創業期の事業成長を支えるセットアップオフィス
フロンティアグラン西新宿の貸室は、大小さまざまな31区画全てが会議室やフォンブースの用意されたセットアップオフィスである。一部には、ペット連れで出勤できるペットフレンドリーフロアや、より高級感のある設えでルーフトップテラスの利用も可能なプレミアムフロアもあり、自社にあったオフィスが選択可能だ。
こうしたセットアップの専用区画は初期費用や移転時の原状回復費用が抑えられるメリットがある。さらに、造りこまれたラウンジが備えられていることで、中小規模の企業の経済合理性をより強化している。「成長スピードが早いベンチャーやスタートアップにとって、2~3年で移転する可能性のあるオフィスに高額な内装コストや原状回復コストをかけるのは大きな負担です。ビル側がすべて用意することでテナントのコスト・計画準備の手間・契約面積などの負担が減り、事業成長の支援につながります」と、髙室氏は話す。

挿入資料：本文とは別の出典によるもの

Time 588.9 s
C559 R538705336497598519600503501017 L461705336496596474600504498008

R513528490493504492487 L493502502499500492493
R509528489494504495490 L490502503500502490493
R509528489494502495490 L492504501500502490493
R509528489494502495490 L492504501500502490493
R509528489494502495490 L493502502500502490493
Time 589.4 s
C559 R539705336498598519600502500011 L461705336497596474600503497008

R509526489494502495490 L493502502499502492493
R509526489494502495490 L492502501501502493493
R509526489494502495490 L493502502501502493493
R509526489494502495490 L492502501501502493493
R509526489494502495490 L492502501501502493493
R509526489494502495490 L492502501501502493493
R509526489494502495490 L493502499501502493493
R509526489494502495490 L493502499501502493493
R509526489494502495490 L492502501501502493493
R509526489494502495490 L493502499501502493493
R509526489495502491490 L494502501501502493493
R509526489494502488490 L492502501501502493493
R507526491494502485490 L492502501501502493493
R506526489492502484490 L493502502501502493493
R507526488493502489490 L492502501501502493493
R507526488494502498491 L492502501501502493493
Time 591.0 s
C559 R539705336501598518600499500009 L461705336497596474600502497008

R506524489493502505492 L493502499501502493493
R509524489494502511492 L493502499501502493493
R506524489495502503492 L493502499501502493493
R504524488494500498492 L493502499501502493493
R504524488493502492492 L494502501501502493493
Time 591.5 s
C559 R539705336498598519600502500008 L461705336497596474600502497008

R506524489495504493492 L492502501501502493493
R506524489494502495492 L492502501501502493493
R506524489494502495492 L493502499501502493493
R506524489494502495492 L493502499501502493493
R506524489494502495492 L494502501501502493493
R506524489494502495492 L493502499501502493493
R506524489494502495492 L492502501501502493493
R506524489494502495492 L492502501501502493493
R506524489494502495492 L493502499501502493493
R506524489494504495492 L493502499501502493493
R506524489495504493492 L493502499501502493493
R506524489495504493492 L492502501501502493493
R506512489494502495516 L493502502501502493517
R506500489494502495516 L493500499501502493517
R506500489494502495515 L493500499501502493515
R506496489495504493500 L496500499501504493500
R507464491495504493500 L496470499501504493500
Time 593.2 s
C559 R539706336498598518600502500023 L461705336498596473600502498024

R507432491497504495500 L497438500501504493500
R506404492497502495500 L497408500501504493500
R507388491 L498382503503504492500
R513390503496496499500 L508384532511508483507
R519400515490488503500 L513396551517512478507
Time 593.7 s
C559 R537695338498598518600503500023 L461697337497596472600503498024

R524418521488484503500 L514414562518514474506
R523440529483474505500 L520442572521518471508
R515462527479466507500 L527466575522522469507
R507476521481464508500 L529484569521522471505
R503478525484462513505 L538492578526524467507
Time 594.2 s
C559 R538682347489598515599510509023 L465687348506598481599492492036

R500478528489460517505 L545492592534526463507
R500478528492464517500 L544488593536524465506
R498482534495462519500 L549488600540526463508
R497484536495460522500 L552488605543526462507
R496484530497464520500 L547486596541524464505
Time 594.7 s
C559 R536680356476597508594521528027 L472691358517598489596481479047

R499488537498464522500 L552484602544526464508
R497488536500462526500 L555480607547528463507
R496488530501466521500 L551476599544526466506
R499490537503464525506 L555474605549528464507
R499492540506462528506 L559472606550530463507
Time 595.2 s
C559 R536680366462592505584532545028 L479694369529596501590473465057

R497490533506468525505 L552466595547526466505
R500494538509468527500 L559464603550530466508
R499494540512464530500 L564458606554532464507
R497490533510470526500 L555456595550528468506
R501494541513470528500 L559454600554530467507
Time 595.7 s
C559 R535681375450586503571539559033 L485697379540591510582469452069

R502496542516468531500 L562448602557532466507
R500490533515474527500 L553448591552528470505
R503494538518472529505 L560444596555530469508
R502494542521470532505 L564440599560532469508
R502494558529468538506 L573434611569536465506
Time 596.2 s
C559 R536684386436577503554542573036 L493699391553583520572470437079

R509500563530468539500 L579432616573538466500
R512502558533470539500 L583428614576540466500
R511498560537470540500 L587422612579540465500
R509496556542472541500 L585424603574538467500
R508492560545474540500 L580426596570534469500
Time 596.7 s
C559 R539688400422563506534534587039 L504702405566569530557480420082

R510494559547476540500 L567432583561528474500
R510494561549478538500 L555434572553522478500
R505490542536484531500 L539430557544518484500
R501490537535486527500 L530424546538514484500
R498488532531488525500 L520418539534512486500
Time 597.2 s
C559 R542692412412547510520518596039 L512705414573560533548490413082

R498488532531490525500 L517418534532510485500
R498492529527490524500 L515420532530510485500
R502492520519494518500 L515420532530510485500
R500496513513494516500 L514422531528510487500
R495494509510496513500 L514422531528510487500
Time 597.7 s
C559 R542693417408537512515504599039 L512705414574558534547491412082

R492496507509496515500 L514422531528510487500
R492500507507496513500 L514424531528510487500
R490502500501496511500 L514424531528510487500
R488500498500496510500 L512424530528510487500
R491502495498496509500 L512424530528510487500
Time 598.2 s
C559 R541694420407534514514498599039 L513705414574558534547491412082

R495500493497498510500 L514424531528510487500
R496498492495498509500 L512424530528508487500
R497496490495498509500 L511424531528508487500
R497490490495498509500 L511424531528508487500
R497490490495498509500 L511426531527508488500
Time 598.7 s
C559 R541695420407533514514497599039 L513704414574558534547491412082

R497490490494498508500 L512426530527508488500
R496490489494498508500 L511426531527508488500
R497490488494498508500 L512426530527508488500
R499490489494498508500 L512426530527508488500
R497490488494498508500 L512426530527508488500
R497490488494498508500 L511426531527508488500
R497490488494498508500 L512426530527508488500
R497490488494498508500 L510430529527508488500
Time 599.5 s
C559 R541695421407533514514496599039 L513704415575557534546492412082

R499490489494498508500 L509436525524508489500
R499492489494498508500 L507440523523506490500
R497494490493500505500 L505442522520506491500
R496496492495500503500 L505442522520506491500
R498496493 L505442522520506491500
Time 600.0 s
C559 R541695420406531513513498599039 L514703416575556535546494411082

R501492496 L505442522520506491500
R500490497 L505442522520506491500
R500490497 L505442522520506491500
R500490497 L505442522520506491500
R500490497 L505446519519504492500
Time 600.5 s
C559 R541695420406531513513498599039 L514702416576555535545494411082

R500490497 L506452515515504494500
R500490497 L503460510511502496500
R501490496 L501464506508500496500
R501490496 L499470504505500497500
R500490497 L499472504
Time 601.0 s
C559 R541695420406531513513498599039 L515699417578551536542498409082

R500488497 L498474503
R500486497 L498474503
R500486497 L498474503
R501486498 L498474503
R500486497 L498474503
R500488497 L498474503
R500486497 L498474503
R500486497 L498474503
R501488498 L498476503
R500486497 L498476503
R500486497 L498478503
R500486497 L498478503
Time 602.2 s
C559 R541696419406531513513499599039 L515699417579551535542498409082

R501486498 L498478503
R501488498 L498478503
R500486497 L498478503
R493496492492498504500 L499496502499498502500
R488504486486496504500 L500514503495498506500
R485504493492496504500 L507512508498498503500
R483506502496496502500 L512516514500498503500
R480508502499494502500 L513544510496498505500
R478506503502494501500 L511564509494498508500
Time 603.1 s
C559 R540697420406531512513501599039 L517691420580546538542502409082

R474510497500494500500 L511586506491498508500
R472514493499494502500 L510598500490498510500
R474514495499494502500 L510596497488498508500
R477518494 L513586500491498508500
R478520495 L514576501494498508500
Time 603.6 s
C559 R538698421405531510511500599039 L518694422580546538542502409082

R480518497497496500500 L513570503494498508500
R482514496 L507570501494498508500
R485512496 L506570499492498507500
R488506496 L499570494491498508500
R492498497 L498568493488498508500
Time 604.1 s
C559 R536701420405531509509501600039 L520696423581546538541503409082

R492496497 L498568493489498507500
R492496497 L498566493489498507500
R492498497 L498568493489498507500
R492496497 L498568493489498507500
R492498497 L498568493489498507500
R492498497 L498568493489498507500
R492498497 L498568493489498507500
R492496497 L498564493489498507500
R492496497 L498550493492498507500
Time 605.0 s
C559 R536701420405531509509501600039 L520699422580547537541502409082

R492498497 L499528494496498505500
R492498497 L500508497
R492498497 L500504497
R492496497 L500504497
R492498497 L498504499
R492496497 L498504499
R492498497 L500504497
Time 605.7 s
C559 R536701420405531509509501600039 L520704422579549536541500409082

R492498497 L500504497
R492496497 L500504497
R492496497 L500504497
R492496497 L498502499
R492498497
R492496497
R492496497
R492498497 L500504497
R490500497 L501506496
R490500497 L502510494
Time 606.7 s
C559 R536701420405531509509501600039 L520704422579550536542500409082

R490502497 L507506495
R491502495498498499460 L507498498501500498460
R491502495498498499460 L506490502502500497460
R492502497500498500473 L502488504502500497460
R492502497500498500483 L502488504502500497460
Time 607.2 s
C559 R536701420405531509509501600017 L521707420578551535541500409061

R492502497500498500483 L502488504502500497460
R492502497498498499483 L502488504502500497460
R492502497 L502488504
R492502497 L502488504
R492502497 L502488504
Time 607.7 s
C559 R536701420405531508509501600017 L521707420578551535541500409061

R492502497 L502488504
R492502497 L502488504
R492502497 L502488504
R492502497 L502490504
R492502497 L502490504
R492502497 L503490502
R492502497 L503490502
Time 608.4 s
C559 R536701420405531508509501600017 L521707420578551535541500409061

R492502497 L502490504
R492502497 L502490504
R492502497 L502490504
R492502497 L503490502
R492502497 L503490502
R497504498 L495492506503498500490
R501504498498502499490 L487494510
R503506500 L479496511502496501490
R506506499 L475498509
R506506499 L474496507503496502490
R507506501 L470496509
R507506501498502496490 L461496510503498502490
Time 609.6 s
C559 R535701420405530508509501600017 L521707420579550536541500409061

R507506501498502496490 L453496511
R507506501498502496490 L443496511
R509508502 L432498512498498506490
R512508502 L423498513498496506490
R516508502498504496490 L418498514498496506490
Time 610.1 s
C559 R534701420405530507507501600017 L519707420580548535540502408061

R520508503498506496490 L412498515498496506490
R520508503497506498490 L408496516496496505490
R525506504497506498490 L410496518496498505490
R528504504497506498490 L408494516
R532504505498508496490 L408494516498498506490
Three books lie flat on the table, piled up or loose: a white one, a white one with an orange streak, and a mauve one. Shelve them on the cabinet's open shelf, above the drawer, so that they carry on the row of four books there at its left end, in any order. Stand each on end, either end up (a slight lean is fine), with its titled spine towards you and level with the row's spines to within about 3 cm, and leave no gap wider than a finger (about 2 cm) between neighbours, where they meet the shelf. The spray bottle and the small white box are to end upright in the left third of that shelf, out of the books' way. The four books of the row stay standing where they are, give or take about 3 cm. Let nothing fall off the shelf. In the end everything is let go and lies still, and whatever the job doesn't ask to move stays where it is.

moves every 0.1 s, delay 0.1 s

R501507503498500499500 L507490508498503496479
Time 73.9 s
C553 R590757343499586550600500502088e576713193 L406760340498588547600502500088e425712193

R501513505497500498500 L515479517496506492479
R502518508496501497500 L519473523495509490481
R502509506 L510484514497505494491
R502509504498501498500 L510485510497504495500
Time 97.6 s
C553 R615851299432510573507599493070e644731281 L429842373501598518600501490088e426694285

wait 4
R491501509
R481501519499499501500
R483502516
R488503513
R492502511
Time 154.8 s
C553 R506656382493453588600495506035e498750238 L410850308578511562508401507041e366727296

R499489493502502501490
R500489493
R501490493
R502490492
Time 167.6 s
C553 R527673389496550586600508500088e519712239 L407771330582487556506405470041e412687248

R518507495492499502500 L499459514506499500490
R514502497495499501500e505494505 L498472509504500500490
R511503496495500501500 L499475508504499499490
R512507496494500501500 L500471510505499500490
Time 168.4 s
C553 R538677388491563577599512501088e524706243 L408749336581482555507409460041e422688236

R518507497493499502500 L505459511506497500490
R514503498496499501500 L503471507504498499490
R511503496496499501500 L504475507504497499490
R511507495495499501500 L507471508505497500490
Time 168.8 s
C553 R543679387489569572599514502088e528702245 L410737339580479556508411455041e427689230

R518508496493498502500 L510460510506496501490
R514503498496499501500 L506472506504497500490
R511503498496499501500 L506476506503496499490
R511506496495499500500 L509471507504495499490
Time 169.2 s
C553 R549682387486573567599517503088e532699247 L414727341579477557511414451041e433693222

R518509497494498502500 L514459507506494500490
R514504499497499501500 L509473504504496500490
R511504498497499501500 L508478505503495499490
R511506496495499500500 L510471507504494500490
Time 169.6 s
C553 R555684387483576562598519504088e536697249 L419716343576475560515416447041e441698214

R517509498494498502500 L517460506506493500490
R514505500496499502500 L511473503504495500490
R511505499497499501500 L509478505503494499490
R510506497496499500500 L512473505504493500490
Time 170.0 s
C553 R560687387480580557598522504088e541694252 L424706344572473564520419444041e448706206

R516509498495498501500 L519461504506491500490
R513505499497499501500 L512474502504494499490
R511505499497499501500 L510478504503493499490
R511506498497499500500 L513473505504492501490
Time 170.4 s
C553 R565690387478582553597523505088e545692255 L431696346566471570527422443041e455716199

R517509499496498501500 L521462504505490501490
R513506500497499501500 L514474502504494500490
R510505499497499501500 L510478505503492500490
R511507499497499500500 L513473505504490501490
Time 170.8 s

「貸室のセキュリティカードは想定利用人数の1.5倍の枚数を発行できるので、在宅勤務者や外回りの多い営業社員など、従業員の出社頻度にばらつきがある企業も柔軟に利用可能です。人員増加で貸室が手狭になっても、ラウンジの利用やより広い区画への館内移転ができる点も評価されています」と陳氏は話す。
ソフトとハードの両面からコミュニケーションを創出
受付にはコミュニティマネージャーが常駐し、内覧や問い合わせの対応のほか、さまざまなイベント企画などにより感情的価値を提供している。「ビジネスの発展には、人と人との交流が欠かせません。さらに、デジタル化の進展で、オフィスの役割としてリアルコミュニケーションの比重が高まるなか、せっかくさまざまな業種の人が集まっているのにコミュニケーションが生まれていないオフィスビルをみてもったいないと感じていました」(髙室氏)と、リアルコミュニケーションを演出する場づくりの重要性を話す。イベント企画は入居者にも好評で、陳氏は「イベントで仲良くなった他社の社員とランチに行く人がいたり、イベントが仕事や出社のモチベーションになっているというお声を聞いたりします」と話す。
リアルコミュニケーションの場としてはラウンジのほかに、入居者なら誰でも利用できるゴルフスタジオやワークアウトエリアなどがある。「ゴルフスタジオは社内イベントの会場や商談の場として利用いただくことも可能です。コロナ禍の影響で、リアルコミュニケーションの場というオフィスの役割がより重視されるなか、こうしたユニークなスペースも交流を生む一助になれば嬉しいです」(陳氏)。
企業規模によって抱える課題は異なり、求めるオフィスも異なる。「今後も刻々と変化する多様なユーザーニーズを的確に捉えたオフィス環境を企画・運営することで、テナント・ビルオーナー双方にご満足いただけるいただけるサービスを目指します」と髙室氏は語る。